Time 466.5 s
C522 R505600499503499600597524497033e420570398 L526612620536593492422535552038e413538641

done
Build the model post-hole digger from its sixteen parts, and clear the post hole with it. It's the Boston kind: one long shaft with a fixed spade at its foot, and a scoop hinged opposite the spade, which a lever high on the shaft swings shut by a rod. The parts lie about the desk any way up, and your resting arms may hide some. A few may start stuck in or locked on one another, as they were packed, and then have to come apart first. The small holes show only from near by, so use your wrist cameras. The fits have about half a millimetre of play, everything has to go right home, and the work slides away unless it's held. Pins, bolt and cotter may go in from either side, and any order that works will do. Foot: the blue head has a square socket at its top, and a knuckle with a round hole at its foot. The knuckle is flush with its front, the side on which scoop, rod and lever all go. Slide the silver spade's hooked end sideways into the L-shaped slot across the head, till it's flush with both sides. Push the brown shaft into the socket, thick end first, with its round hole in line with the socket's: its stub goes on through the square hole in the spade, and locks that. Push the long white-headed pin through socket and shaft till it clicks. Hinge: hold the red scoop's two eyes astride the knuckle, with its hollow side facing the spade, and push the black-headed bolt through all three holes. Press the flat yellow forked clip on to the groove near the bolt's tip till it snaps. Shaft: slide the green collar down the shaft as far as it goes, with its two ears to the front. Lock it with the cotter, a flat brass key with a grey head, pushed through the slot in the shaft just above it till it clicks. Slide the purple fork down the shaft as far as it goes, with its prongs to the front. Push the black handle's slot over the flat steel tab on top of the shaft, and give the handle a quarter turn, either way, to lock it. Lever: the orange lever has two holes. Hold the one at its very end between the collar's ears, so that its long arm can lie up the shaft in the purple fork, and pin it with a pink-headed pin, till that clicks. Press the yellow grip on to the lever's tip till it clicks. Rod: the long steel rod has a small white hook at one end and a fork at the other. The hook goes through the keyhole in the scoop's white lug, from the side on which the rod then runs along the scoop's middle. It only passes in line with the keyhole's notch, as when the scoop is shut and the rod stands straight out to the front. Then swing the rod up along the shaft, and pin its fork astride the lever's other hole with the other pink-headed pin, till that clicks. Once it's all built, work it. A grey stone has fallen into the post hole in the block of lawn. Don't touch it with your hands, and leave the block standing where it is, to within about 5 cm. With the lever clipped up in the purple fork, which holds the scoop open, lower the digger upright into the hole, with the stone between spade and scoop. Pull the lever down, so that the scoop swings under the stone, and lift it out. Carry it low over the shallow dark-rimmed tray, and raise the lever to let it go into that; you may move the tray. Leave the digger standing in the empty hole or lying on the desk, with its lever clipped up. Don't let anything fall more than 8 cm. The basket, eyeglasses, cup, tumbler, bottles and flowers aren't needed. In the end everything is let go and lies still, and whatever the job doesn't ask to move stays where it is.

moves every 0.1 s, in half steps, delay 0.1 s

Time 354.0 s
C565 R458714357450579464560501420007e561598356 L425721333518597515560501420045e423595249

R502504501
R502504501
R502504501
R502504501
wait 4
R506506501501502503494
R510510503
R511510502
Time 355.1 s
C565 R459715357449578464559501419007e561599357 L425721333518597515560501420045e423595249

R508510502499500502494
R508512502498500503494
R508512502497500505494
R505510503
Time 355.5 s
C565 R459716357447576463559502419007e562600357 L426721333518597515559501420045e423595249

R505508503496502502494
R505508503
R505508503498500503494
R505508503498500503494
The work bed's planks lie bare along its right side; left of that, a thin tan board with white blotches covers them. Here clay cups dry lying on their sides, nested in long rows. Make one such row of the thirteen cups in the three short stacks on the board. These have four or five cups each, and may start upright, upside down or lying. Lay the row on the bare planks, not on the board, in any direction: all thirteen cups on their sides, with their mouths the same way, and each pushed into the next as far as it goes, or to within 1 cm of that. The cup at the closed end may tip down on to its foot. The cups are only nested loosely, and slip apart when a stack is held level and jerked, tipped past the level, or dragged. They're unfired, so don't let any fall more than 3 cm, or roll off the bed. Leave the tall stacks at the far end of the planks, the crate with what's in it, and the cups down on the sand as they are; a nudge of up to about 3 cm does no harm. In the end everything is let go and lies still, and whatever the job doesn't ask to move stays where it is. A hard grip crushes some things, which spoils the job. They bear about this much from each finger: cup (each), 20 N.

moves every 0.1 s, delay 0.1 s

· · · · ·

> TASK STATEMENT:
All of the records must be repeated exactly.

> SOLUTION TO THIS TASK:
Time 466.5 s
C522 R505600499503499600597524497033e420570398 L526612620536593492422535552038e413538641

done
Build the model post-hole digger from its sixteen parts, and clear the post hole with it. It's the Boston kind: one long shaft with a fixed spade at its foot, and a scoop hinged opposite the spade, which a lever high on the shaft swings shut by a rod. The parts lie about the desk any way up, and your resting arms may hide some. A few may start stuck in or locked on one another, as they were packed, and then have to come apart first. The small holes show only from near by, so use your wrist cameras. The fits have about half a millimetre of play, everything has to go right home, and the work slides away unless it's held. Pins, bolt and cotter may go in from either side, and any order that works will do. Foot: the blue head has a square socket at its top, and a knuckle with a round hole at its foot. The knuckle is flush with its front, the side on which scoop, rod and lever all go. Slide the silver spade's hooked end sideways into the L-shaped slot across the head, till it's flush with both sides. Push the brown shaft into the socket, thick end first, with its round hole in line with the socket's: its stub goes on through the square hole in the spade, and locks that. Push the long white-headed pin through socket and shaft till it clicks. Hinge: hold the red scoop's two eyes astride the knuckle, with its hollow side facing the spade, and push the black-headed bolt through all three holes. Press the flat yellow forked clip on to the groove near the bolt's tip till it snaps. Shaft: slide the green collar down the shaft as far as it goes, with its two ears to the front. Lock it with the cotter, a flat brass key with a grey head, pushed through the slot in the shaft just above it till it clicks. Slide the purple fork down the shaft as far as it goes, with its prongs to the front. Push the black handle's slot over the flat steel tab on top of the shaft, and give the handle a quarter turn, either way, to lock it. Lever: the orange lever has two holes. Hold the one at its very end between the collar's ears, so that its long arm can lie up the shaft in the purple fork, and pin it with a pink-headed pin, till that clicks. Press the yellow grip on to the lever's tip till it clicks. Rod: the long steel rod has a small white hook at one end and a fork at the other. The hook goes through the keyhole in the scoop's white lug, from the side on which the rod then runs along the scoop's middle. It only passes in line with the keyhole's notch, as when the scoop is shut and the rod stands straight out to the front. Then swing the rod up along the shaft, and pin its fork astride the lever's other hole with the other pink-headed pin, till that clicks. Once it's all built, work it. A grey stone has fallen into the post hole in the block of lawn. Don't touch it with your hands, and leave the block standing where it is, to within about 5 cm. With the lever clipped up in the purple fork, which holds the scoop open, lower the digger upright into the hole, with the stone between spade and scoop. Pull the lever down, so that the scoop swings under the stone, and lift it out. Carry it low over the shallow dark-rimmed tray, and raise the lever to let it go into that; you may move the tray. Leave the digger standing in the empty hole or lying on the desk, with its lever clipped up. Don't let anything fall more than 8 cm. The basket, eyeglasses, cup, tumbler, bottles and flowers aren't needed. In the end everything is let go and lies still, and whatever the job doesn't ask to move stays where it is.

moves every 0.1 s, in half steps, delay 0.1 s

Time 354.0 s
C565 R458714357450579464560501420007e561598356 L425721333518597515560501420045e423595249

R502504501
R502504501
R502504501
R502504501
wait 4
R506506501501502503494
R510510503
R511510502
Time 355.1 s
C565 R459715357449578464559501419007e561599357 L425721333518597515560501420045e423595249

R508510502499500502494
R508512502498500503494
R508512502497500505494
R505510503
Time 355.5 s
C565 R459716357447576463559502419007e562600357 L426721333518597515559501420045e423595249

R505508503496502502494
R505508503
R505508503498500503494
R505508503498500503494
The work bed's planks lie bare along its right side; left of that, a thin tan board with white blotches covers them. Here clay cups dry lying on their sides, nested in long rows. Make one such row of the thirteen cups in the three short stacks on the board. These have four or five cups each, and may start upright, upside down or lying. Lay the row on the bare planks, not on the board, in any direction: all thirteen cups on their sides, with their mouths the same way, and each pushed into the next as far as it goes, or to within 1 cm of that. The cup at the closed end may tip down on to its foot. The cups are only nested loosely, and slip apart when a stack is held level and jerked, tipped past the level, or dragged. They're unfired, so don't let any fall more than 3 cm, or roll off the bed. Leave the tall stacks at the far end of the planks, the crate with what's in it, and the cups down on the sand as they are; a nudge of up to about 3 cm does no harm. In the end everything is let go and lies still, and whatever the job doesn't ask to move stays where it is. A hard grip crushes some things, which spoils the job. They bear about this much from each finger: cup (each), 20 N.

moves every 0.1 s, delay 0.1 s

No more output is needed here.